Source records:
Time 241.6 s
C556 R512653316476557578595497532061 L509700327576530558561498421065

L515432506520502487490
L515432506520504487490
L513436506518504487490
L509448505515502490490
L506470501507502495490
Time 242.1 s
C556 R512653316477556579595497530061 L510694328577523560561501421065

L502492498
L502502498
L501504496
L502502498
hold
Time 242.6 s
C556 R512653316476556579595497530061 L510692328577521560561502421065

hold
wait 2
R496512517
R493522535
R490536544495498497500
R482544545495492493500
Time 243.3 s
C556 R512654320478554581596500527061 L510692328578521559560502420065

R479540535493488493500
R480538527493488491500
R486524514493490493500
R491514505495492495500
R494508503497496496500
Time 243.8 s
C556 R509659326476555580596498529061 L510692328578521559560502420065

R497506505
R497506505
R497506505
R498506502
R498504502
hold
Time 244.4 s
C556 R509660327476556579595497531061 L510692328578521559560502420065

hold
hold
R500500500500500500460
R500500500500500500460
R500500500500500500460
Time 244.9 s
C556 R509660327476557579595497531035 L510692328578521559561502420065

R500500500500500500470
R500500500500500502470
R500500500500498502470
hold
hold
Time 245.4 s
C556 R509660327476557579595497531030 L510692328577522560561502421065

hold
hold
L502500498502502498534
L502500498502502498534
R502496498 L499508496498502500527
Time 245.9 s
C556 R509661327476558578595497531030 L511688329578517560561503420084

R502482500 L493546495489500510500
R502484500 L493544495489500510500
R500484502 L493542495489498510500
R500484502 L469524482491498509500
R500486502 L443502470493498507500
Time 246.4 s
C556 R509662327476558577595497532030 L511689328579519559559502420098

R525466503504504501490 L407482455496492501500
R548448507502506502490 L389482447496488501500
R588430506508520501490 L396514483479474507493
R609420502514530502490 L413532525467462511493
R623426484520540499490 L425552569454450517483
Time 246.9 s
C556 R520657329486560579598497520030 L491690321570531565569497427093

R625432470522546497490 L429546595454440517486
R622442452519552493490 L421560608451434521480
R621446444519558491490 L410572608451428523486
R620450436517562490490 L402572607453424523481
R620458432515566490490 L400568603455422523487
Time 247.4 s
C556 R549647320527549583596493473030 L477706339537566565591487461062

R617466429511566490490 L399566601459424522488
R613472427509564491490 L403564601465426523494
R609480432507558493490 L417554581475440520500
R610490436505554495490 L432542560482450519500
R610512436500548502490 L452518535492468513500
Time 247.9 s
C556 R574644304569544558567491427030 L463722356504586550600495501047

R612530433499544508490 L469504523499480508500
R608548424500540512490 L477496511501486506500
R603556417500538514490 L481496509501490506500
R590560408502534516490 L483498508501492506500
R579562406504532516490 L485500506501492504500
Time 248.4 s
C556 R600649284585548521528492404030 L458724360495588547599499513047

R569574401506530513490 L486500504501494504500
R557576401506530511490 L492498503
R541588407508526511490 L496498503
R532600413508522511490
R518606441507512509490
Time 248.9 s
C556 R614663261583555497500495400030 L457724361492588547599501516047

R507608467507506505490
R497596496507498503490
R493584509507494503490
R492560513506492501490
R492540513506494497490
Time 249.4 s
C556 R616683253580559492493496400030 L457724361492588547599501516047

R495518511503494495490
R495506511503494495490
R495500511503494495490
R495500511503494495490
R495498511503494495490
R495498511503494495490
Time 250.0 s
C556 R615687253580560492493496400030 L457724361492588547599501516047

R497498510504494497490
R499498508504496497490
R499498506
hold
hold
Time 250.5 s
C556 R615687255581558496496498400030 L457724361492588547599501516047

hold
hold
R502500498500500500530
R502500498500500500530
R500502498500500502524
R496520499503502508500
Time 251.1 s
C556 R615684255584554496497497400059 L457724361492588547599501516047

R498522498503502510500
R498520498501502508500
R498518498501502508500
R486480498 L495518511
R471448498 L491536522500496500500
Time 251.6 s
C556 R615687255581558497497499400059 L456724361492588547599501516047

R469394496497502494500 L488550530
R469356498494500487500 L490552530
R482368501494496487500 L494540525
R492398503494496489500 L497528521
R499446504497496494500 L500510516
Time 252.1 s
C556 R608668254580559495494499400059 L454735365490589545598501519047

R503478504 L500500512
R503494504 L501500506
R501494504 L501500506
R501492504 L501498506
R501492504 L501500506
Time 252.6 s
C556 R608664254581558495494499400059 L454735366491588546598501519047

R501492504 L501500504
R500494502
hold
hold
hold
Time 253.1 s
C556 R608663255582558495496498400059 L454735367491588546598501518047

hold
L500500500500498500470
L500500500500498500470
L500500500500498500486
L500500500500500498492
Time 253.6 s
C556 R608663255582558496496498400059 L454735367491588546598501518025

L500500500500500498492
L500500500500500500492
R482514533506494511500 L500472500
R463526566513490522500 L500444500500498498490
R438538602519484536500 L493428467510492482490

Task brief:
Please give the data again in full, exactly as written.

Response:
Time 241.6 s
C556 R512653316476557578595497532061 L509700327576530558561498421065

L515432506520502487490
L515432506520504487490
L513436506518504487490
L509448505515502490490
L506470501507502495490
Time 242.1 s
C556 R512653316477556579595497530061 L510694328577523560561501421065

L502492498
L502502498
L501504496
L502502498
hold
Time 242.6 s
C556 R512653316476556579595497530061 L510692328577521560561502421065

hold
wait 2
R496512517
R493522535
R490536544495498497500
R482544545495492493500
Time 243.3 s
C556 R512654320478554581596500527061 L510692328578521559560502420065

R479540535493488493500
R480538527493488491500
R486524514493490493500
R491514505495492495500
R494508503497496496500
Time 243.8 s
C556 R509659326476555580596498529061 L510692328578521559560502420065

R497506505
R497506505
R497506505
R498506502
R498504502
hold
Time 244.4 s
C556 R509660327476556579595497531061 L510692328578521559560502420065

hold
hold
R500500500500500500460
R500500500500500500460
R500500500500500500460
Time 244.9 s
C556 R509660327476557579595497531035 L510692328578521559561502420065

R500500500500500500470
R500500500500500502470
R500500500500498502470
hold
hold
Time 245.4 s
C556 R509660327476557579595497531030 L510692328577522560561502421065

hold
hold
L502500498502502498534
L502500498502502498534
R502496498 L499508496498502500527
Time 245.9 s
C556 R509661327476558578595497531030 L511688329578517560561503420084

R502482500 L493546495489500510500
R502484500 L493544495489500510500
R500484502 L493542495489498510500
R500484502 L469524482491498509500
R500486502 L443502470493498507500
Time 246.4 s
C556 R509662327476558577595497532030 L511689328579519559559502420098

R525466503504504501490 L407482455496492501500
R548448507502506502490 L389482447496488501500
R588430506508520501490 L396514483479474507493
R609420502514530502490 L413532525467462511493
R623426484520540499490 L425552569454450517483
Time 246.9 s
C556 R520657329486560579598497520030 L491690321570531565569497427093

R625432470522546497490 L429546595454440517486
R622442452519552493490 L421560608451434521480
R621446444519558491490 L410572608451428523486
R620450436517562490490 L402572607453424523481
R620458432515566490490 L400568603455422523487
Time 247.4 s
C556 R549647320527549583596493473030 L477706339537566565591487461062

R617466429511566490490 L399566601459424522488
R613472427509564491490 L403564601465426523494
R609480432507558493490 L417554581475440520500
R610490436505554495490 L432542560482450519500
R610512436500548502490 L452518535492468513500
Time 247.9 s
C556 R574644304569544558567491427030 L463722356504586550600495501047

R612530433499544508490 L469504523499480508500
R608548424500540512490 L477496511501486506500
R603556417500538514490 L481496509501490506500
R590560408502534516490 L483498508501492506500
R579562406504532516490 L485500506501492504500
Time 248.4 s
C556 R600649284585548521528492404030 L458724360495588547599499513047

R569574401506530513490 L486500504501494504500
R557576401506530511490 L492498503
R541588407508526511490 L496498503
R532600413508522511490
R518606441507512509490
Time 248.9 s
C556 R614663261583555497500495400030 L457724361492588547599501516047

R507608467507506505490
R497596496507498503490
R493584509507494503490
R492560513506492501490
R492540513506494497490
Time 249.4 s
C556 R616683253580559492493496400030 L457724361492588547599501516047

R495518511503494495490
R495506511503494495490
R495500511503494495490
R495500511503494495490
R495498511503494495490
R495498511503494495490
Time 250.0 s
C556 R615687253580560492493496400030 L457724361492588547599501516047

R497498510504494497490
R499498508504496497490
R499498506
hold
hold
Time 250.5 s
C556 R615687255581558496496498400030 L457724361492588547599501516047

hold
hold
R502500498500500500530
R502500498500500500530
R500502498500500502524
R496520499503502508500
Time 251.1 s
C556 R615684255584554496497497400059 L457724361492588547599501516047

R498522498503502510500
R498520498501502508500
R498518498501502508500
R486480498 L495518511
R471448498 L491536522500496500500
Time 251.6 s
C556 R615687255581558497497499400059 L456724361492588547599501516047

R469394496497502494500 L488550530
R469356498494500487500 L490552530
R482368501494496487500 L494540525
R492398503494496489500 L497528521
R499446504497496494500 L500510516
Time 252.1 s
C556 R608668254580559495494499400059 L454735365490589545598501519047

R503478504 L500500512
R503494504 L501500506
R501494504 L501500506
R501492504 L501498506
R501492504 L501500506
Time 252.6 s
C556 R608664254581558495494499400059 L454735366491588546598501519047

R501492504 L501500504
R500494502
hold
hold
hold
Time 253.1 s
C556 R608663255582558495496498400059 L454735367491588546598501518047

hold
L500500500500498500470
L500500500500498500470
L500500500500498500486
L500500500500500498492
Time 253.6 s
C556 R608663255582558496496498400059 L454735367491588546598501518025

L500500500500500498492
L500500500500500500492
R482514533506494511500 L500472500
R463526566513490522500 L500444500500498498490
R438538602519484536500 L493428467510492482490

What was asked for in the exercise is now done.